Toma un sorbo de aire, uno profundo, lleno de decisión y camina sin mirar a ningún otro lado que no sea hacia el frente.

Siente el temor, las dudas, la inseguridad, la debilidad y la imperfección en cada uno de tus huesos y conviérteles en energía pura. En oxígeno. En combustible. En fuego.

Observa fijamente eso que dicen es amor y no le apartes la mirada. No importa cuántas veces se transfigure (y en qué se transfigure) es amor. Lo sabrás porque habrás intentado absolutamente todo para hundirlo, ahogarlo, evadirlo… liberarlo… y al final, como una cita eterna, siempre sucederá y renacerá las veces que sean necesarias.
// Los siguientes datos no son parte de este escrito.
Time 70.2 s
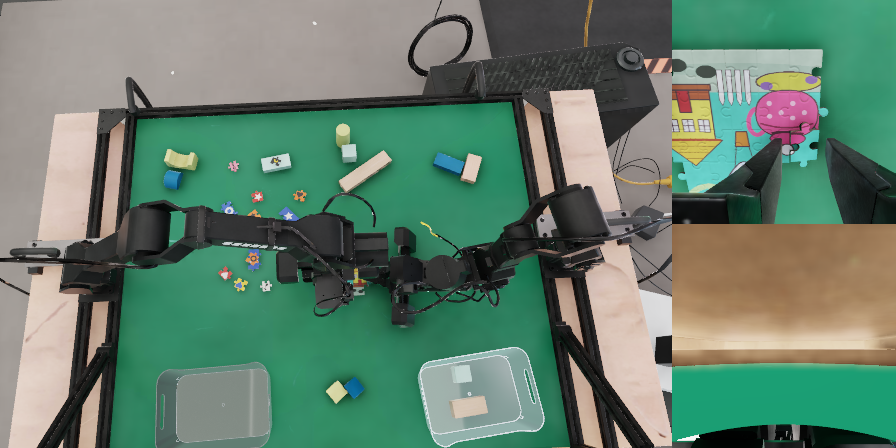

Cierra los ojos y abre la mente. Deja de apretar los dientes. Relaja tu mandíbula. Sigue respirando. Concéntrate y que tu voz sea firme. No titubees. Enfócate en el camino.

Supera los obstáculos. Uno a uno. Llega. Lógralo.

Abre la puerta y entra.

Deja que la luz entre por cada fisura de tus heridas, besando las sombras, prometiéndolo todo.

Dicen que del tamaño de nuestra sombra es la medida de nuestra luz.

Deja que la luz entre.

Deja que la vida suceda.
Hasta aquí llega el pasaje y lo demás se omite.